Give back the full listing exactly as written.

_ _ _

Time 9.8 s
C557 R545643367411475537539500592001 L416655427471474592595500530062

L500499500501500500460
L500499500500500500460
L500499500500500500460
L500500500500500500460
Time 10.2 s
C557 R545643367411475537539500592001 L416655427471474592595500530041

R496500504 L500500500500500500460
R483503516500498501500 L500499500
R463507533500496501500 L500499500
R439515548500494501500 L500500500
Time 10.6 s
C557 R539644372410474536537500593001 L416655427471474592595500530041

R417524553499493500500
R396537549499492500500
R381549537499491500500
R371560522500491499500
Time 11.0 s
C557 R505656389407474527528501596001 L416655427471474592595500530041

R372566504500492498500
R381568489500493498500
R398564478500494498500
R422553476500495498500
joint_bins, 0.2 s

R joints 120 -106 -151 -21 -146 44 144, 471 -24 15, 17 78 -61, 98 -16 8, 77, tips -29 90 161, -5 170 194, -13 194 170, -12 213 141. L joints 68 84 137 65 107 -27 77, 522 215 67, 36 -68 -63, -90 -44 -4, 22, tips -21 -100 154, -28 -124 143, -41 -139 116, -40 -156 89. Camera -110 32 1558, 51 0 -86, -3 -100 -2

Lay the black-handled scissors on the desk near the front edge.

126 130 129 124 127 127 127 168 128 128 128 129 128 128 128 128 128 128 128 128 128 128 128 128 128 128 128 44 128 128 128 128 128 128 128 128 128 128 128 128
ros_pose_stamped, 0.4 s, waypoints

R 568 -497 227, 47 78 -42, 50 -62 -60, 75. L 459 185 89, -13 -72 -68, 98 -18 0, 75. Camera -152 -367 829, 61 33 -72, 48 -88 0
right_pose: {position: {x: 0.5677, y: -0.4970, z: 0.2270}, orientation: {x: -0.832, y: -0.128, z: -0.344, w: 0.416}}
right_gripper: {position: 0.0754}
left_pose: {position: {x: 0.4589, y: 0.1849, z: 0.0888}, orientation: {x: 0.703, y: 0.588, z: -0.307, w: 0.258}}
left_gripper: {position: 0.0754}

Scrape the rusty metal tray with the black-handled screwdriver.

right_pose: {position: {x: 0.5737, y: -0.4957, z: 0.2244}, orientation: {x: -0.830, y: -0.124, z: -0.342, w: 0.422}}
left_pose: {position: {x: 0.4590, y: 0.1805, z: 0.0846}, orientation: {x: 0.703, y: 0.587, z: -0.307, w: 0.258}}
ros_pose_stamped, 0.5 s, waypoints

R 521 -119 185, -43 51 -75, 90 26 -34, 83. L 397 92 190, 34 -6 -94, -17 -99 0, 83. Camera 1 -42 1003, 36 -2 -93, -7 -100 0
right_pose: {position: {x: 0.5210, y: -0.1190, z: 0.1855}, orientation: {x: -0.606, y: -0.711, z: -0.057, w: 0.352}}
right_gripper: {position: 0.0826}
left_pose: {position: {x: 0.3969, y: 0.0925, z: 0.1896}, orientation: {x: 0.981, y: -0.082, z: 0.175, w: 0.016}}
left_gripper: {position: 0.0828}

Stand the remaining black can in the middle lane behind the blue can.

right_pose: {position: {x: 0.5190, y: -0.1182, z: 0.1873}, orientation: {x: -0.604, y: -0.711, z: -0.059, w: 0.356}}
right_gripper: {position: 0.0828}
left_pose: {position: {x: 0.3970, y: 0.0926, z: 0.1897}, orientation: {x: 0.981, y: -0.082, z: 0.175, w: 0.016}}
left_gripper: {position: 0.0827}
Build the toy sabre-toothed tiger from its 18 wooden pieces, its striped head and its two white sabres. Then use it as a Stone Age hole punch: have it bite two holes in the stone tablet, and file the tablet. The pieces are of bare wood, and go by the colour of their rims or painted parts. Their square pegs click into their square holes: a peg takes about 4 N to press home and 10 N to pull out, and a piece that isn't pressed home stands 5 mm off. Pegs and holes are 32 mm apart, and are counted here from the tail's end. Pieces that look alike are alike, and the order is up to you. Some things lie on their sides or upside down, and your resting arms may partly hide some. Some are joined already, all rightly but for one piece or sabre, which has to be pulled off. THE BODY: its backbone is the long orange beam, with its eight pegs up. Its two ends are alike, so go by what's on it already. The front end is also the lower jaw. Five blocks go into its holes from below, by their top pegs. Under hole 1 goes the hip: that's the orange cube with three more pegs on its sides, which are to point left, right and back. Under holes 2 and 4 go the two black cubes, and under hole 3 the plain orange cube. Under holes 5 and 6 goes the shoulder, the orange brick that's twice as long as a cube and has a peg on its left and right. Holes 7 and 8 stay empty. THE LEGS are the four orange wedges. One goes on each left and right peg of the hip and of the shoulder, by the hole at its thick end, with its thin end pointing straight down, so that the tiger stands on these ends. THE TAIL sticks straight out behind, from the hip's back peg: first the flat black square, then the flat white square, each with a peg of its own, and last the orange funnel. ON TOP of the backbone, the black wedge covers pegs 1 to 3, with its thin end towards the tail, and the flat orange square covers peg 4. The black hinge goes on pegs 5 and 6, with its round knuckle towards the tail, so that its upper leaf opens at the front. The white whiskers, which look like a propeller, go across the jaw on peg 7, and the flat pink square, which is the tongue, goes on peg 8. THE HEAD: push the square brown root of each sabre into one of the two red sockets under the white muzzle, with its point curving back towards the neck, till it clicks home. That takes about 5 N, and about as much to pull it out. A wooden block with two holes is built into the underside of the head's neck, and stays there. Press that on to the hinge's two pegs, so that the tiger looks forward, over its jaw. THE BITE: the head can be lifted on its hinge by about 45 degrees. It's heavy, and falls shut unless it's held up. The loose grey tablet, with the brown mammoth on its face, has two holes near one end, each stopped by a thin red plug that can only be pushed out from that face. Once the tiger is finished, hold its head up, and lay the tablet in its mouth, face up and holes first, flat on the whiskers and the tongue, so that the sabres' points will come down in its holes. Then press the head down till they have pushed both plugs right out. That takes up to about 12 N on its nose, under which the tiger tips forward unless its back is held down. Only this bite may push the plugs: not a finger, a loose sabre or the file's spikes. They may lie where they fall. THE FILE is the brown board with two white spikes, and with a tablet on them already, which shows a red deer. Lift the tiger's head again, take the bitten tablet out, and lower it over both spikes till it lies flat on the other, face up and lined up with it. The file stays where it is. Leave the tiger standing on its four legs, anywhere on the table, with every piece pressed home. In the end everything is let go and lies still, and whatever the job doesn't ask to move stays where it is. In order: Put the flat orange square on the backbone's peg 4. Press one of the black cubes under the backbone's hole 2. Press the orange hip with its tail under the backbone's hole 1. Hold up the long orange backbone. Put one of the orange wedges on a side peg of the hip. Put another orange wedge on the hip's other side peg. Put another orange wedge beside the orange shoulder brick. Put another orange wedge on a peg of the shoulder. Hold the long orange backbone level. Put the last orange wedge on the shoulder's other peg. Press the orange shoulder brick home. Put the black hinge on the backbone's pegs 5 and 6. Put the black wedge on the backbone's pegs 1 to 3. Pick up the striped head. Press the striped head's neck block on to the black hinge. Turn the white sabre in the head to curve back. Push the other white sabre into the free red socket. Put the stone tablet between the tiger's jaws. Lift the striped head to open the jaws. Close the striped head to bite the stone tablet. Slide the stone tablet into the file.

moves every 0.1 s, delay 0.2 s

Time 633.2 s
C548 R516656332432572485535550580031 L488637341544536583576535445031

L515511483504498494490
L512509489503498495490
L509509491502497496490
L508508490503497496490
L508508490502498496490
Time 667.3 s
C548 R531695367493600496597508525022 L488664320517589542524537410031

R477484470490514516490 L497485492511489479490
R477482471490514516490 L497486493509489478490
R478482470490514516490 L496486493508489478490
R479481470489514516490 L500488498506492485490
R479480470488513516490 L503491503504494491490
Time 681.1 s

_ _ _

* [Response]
Time 9.8 s
C557 R545643367411475537539500592001 L416655427471474592595500530062

L500499500501500500460
L500499500500500500460
L500499500500500500460
L500500500500500500460
Time 10.2 s
C557 R545643367411475537539500592001 L416655427471474592595500530041

R496500504 L500500500500500500460
R483503516500498501500 L500499500
R463507533500496501500 L500499500
R439515548500494501500 L500500500
Time 10.6 s
C557 R539644372410474536537500593001 L416655427471474592595500530041

R417524553499493500500
R396537549499492500500
R381549537499491500500
R371560522500491499500
Time 11.0 s
C557 R505656389407474527528501596001 L416655427471474592595500530041

R372566504500492498500
R381568489500493498500
R398564478500494498500
R422553476500495498500
joint_bins, 0.2 s

R joints 120 -106 -151 -21 -146 44 144, 471 -24 15, 17 78 -61, 98 -16 8, 77, tips -29 90 161, -5 170 194, -13 194 170, -12 213 141. L joints 68 84 137 65 107 -27 77, 522 215 67, 36 -68 -63, -90 -44 -4, 22, tips -21 -100 154, -28 -124 143, -41 -139 116, -40 -156 89. Camera -110 32 1558, 51 0 -86, -3 -100 -2

Lay the black-handled scissors on the desk near the front edge.

126 130 129 124 127 127 127 168 128 128 128 129 128 128 128 128 128 128 128 128 128 128 128 128 128 128 128 44 128 128 128 128 128 128 128 128 128 128 128 128
ros_pose_stamped, 0.4 s, waypoints

R 568 -497 227, 47 78 -42, 50 -62 -60, 75. L 459 185 89, -13 -72 -68, 98 -18 0, 75. Camera -152 -367 829, 61 33 -72, 48 -88 0
right_pose: {position: {x: 0.5677, y: -0.4970, z: 0.2270}, orientation: {x: -0.832, y: -0.128, z: -0.344, w: 0.416}}
right_gripper: {position: 0.0754}
left_pose: {position: {x: 0.4589, y: 0.1849, z: 0.0888}, orientation: {x: 0.703, y: 0.588, z: -0.307, w: 0.258}}
left_gripper: {position: 0.0754}

Scrape the rusty metal tray with the black-handled screwdriver.

right_pose: {position: {x: 0.5737, y: -0.4957, z: 0.2244}, orientation: {x: -0.830, y: -0.124, z: -0.342, w: 0.422}}
left_pose: {position: {x: 0.4590, y: 0.1805, z: 0.0846}, orientation: {x: 0.703, y: 0.587, z: -0.307, w: 0.258}}
ros_pose_stamped, 0.5 s, waypoints

R 521 -119 185, -43 51 -75, 90 26 -34, 83. L 397 92 190, 34 -6 -94, -17 -99 0, 83. Camera 1 -42 1003, 36 -2 -93, -7 -100 0
right_pose: {position: {x: 0.5210, y: -0.1190, z: 0.1855}, orientation: {x: -0.606, y: -0.711, z: -0.057, w: 0.352}}
right_gripper: {position: 0.0826}
left_pose: {position: {x: 0.3969, y: 0.0925, z: 0.1896}, orientation: {x: 0.981, y: -0.082, z: 0.175, w: 0.016}}
left_gripper: {position: 0.0828}

Stand the remaining black can in the middle lane behind the blue can.

right_pose: {position: {x: 0.5190, y: -0.1182, z: 0.1873}, orientation: {x: -0.604, y: -0.711, z: -0.059, w: 0.356}}
right_gripper: {position: 0.0828}
left_pose: {position: {x: 0.3970, y: 0.0926, z: 0.1897}, orientation: {x: 0.981, y: -0.082, z: 0.175, w: 0.016}}
left_gripper: {position: 0.0827}
Build the toy sabre-toothed tiger from its 18 wooden pieces, its striped head and its two white sabres. Then use it as a Stone Age hole punch: have it bite two holes in the stone tablet, and file the tablet. The pieces are of bare wood, and go by the colour of their rims or painted parts. Their square pegs click into their square holes: a peg takes about 4 N to press home and 10 N to pull out, and a piece that isn't pressed home stands 5 mm off. Pegs and holes are 32 mm apart, and are counted here from the tail's end. Pieces that look alike are alike, and the order is up to you. Some things lie on their sides or upside down, and your resting arms may partly hide some. Some are joined already, all rightly but for one piece or sabre, which has to be pulled off. THE BODY: its backbone is the long orange beam, with its eight pegs up. Its two ends are alike, so go by what's on it already. The front end is also the lower jaw. Five blocks go into its holes from below, by their top pegs. Under hole 1 goes the hip: that's the orange cube with three more pegs on its sides, which are to point left, right and back. Under holes 2 and 4 go the two black cubes, and under hole 3 the plain orange cube. Under holes 5 and 6 goes the shoulder, the orange brick that's twice as long as a cube and has a peg on its left and right. Holes 7 and 8 stay empty. THE LEGS are the four orange wedges. One goes on each left and right peg of the hip and of the shoulder, by the hole at its thick end, with its thin end pointing straight down, so that the tiger stands on these ends. THE TAIL sticks straight out behind, from the hip's back peg: first the flat black square, then the flat white square, each with a peg of its own, and last the orange funnel. ON TOP of the backbone, the black wedge covers pegs 1 to 3, with its thin end towards the tail, and the flat orange square covers peg 4. The black hinge goes on pegs 5 and 6, with its round knuckle towards the tail, so that its upper leaf opens at the front. The white whiskers, which look like a propeller, go across the jaw on peg 7, and the flat pink square, which is the tongue, goes on peg 8. THE HEAD: push the square brown root of each sabre into one of the two red sockets under the white muzzle, with its point curving back towards the neck, till it clicks home. That takes about 5 N, and about as much to pull it out. A wooden block with two holes is built into the underside of the head's neck, and stays there. Press that on to the hinge's two pegs, so that the tiger looks forward, over its jaw. THE BITE: the head can be lifted on its hinge by about 45 degrees. It's heavy, and falls shut unless it's held up. The loose grey tablet, with the brown mammoth on its face, has two holes near one end, each stopped by a thin red plug that can only be pushed out from that face. Once the tiger is finished, hold its head up, and lay the tablet in its mouth, face up and holes first, flat on the whiskers and the tongue, so that the sabres' points will come down in its holes. Then press the head down till they have pushed both plugs right out. That takes up to about 12 N on its nose, under which the tiger tips forward unless its back is held down. Only this bite may push the plugs: not a finger, a loose sabre or the file's spikes. They may lie where they fall. THE FILE is the brown board with two white spikes, and with a tablet on them already, which shows a red deer. Lift the tiger's head again, take the bitten tablet out, and lower it over both spikes till it lies flat on the other, face up and lined up with it. The file stays where it is. Leave the tiger standing on its four legs, anywhere on the table, with every piece pressed home. In the end everything is let go and lies still, and whatever the job doesn't ask to move stays where it is. In order: Put the flat orange square on the backbone's peg 4. Press one of the black cubes under the backbone's hole 2. Press the orange hip with its tail under the backbone's hole 1. Hold up the long orange backbone. Put one of the orange wedges on a side peg of the hip. Put another orange wedge on the hip's other side peg. Put another orange wedge beside the orange shoulder brick. Put another orange wedge on a peg of the shoulder. Hold the long orange backbone level. Put the last orange wedge on the shoulder's other peg. Press the orange shoulder brick home. Put the black hinge on the backbone's pegs 5 and 6. Put the black wedge on the backbone's pegs 1 to 3. Pick up the striped head. Press the striped head's neck block on to the black hinge. Turn the white sabre in the head to curve back. Push the other white sabre into the free red socket. Put the stone tablet between the tiger's jaws. Lift the striped head to open the jaws. Close the striped head to bite the stone tablet. Slide the stone tablet into the file.

moves every 0.1 s, delay 0.2 s

Time 633.2 s
C548 R516656332432572485535550580031 L488637341544536583576535445031

L515511483504498494490
L512509489503498495490
L509509491502497496490
L508508490503497496490
L508508490502498496490
Time 667.3 s
C548 R531695367493600496597508525022 L488664320517589542524537410031

R477484470490514516490 L497485492511489479490
R477482471490514516490 L497486493509489478490
R478482470490514516490 L496486493508489478490
R479481470489514516490 L500488498506492485490
R479480470488513516490 L503491503504494491490
Time 681.1 s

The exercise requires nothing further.